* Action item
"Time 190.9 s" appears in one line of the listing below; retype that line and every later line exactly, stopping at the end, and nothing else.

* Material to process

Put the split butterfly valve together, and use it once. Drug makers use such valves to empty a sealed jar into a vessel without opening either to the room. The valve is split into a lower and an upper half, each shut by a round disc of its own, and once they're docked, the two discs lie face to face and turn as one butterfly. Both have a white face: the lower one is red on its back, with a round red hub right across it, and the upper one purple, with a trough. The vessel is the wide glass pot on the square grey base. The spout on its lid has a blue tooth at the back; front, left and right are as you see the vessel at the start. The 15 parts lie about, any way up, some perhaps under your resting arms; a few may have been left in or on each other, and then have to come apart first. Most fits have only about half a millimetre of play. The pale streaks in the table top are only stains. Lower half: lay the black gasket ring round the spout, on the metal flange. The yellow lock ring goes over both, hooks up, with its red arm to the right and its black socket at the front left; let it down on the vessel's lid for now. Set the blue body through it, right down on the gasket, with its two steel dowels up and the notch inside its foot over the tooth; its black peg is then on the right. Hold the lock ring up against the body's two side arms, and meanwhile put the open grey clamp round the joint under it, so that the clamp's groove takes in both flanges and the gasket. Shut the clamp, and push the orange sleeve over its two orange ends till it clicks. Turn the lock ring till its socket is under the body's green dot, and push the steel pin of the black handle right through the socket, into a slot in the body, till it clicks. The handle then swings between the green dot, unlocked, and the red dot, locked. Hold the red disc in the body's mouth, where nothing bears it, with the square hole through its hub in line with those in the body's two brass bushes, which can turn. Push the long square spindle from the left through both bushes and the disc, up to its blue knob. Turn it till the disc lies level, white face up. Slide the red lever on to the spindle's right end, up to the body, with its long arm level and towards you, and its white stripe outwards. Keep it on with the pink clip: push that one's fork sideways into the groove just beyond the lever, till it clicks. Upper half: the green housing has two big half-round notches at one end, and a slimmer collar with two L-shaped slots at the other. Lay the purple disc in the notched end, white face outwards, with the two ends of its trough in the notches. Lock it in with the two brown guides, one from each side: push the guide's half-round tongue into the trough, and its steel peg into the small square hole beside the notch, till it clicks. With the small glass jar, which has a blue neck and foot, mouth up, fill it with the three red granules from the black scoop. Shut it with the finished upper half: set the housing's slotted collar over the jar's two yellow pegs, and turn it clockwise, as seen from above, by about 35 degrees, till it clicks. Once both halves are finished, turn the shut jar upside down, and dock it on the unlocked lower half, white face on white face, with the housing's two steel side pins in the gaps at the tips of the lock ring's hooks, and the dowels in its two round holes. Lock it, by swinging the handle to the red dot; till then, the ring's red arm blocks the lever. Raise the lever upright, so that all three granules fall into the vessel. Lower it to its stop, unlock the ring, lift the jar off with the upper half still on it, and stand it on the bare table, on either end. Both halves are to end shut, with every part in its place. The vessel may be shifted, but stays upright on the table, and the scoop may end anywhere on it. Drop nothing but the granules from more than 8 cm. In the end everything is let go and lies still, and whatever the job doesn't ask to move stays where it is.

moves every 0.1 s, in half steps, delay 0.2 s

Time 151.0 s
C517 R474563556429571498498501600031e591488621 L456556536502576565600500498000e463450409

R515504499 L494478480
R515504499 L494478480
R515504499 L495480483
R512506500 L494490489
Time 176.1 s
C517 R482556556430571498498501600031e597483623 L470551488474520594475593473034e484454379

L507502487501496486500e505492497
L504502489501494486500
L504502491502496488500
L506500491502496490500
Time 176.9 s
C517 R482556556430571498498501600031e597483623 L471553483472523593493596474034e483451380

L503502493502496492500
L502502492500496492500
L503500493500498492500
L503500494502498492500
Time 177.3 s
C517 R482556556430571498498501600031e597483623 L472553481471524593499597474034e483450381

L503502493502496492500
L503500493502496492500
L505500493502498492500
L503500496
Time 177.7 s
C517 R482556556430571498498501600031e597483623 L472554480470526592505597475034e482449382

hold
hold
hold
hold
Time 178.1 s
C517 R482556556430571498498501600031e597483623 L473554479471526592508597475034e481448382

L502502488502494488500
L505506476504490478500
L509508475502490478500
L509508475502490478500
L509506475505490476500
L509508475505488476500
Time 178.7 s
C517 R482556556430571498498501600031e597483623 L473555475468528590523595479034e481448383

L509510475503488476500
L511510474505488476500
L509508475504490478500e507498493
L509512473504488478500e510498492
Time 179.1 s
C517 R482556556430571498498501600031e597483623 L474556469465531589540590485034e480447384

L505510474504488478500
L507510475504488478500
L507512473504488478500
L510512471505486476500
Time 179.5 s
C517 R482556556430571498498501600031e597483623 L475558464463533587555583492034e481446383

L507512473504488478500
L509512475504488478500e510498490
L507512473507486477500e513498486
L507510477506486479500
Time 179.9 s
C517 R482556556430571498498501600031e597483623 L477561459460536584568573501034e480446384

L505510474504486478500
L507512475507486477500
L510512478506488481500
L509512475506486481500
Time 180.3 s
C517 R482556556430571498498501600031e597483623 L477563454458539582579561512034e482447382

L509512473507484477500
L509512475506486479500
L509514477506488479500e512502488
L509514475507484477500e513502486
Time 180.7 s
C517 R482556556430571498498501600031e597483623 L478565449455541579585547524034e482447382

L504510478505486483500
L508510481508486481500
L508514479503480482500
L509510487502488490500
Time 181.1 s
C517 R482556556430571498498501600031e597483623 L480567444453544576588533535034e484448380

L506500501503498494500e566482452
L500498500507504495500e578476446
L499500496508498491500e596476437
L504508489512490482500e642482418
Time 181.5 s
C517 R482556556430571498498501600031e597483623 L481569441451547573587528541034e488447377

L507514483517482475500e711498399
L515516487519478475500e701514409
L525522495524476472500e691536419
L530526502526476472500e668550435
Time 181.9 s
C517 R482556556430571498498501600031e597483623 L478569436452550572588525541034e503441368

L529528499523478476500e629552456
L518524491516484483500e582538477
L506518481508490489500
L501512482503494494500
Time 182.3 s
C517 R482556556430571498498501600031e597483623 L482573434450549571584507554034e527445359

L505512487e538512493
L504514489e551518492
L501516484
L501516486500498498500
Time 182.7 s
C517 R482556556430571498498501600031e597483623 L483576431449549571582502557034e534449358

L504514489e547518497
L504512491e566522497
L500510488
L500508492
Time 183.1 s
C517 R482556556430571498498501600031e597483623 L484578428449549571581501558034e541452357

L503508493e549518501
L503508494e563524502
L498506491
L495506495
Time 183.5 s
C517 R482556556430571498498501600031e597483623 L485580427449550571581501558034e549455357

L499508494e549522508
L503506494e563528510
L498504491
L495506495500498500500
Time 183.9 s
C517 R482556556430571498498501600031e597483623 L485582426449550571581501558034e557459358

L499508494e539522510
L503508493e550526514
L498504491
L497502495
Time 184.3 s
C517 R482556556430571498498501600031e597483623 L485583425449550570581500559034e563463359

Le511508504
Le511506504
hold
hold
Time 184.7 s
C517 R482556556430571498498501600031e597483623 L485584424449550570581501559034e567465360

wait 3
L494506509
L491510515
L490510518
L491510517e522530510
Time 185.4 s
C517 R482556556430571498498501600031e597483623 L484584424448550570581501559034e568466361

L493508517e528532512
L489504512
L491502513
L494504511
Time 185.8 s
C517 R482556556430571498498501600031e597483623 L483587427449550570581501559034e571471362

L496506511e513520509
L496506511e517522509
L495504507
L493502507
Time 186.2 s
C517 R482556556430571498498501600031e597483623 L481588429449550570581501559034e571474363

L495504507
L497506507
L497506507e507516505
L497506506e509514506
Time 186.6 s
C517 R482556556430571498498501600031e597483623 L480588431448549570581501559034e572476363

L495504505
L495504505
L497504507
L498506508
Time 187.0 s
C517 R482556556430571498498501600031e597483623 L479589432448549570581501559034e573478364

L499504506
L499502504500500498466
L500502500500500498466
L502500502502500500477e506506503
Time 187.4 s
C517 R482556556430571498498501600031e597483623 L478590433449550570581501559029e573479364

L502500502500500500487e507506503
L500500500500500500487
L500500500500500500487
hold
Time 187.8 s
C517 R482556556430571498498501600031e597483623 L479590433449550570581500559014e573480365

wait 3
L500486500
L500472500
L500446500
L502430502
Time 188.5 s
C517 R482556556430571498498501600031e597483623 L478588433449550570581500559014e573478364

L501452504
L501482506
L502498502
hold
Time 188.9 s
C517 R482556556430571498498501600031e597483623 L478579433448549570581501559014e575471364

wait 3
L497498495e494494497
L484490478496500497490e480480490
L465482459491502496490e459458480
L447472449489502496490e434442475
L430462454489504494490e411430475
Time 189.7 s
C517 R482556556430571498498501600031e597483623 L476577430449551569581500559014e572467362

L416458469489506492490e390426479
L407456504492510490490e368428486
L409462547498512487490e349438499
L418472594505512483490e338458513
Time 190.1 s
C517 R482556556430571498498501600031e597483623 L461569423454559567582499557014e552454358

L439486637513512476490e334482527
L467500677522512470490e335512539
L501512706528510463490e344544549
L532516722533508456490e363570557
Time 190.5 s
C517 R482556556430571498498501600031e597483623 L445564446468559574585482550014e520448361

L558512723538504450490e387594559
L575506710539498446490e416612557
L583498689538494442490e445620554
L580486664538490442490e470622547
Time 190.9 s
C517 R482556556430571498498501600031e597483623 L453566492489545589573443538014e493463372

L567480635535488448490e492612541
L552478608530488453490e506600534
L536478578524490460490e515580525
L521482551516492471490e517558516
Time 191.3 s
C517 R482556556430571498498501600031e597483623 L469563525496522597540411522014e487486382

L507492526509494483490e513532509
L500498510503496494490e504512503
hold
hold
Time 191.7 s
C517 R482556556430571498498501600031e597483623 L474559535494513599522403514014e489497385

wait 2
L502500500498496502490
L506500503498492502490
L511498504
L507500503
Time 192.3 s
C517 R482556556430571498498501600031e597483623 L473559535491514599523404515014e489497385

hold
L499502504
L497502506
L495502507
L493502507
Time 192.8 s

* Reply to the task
Time 190.9 s
C517 R482556556430571498498501600031e597483623 L453566492489545589573443538014e493463372

L567480635535488448490e492612541
L552478608530488453490e506600534
L536478578524490460490e515580525
L521482551516492471490e517558516
Time 191.3 s
C517 R482556556430571498498501600031e597483623 L469563525496522597540411522014e487486382

L507492526509494483490e513532509
L500498510503496494490e504512503
hold
hold
Time 191.7 s
C517 R482556556430571498498501600031e597483623 L474559535494513599522403514014e489497385

wait 2
L502500500498496502490
L506500503498492502490
L511498504
L507500503
Time 192.3 s
C517 R482556556430571498498501600031e597483623 L473559535491514599523404515014e489497385

hold
L499502504
L497502506
L495502507
L493502507
Time 192.8 s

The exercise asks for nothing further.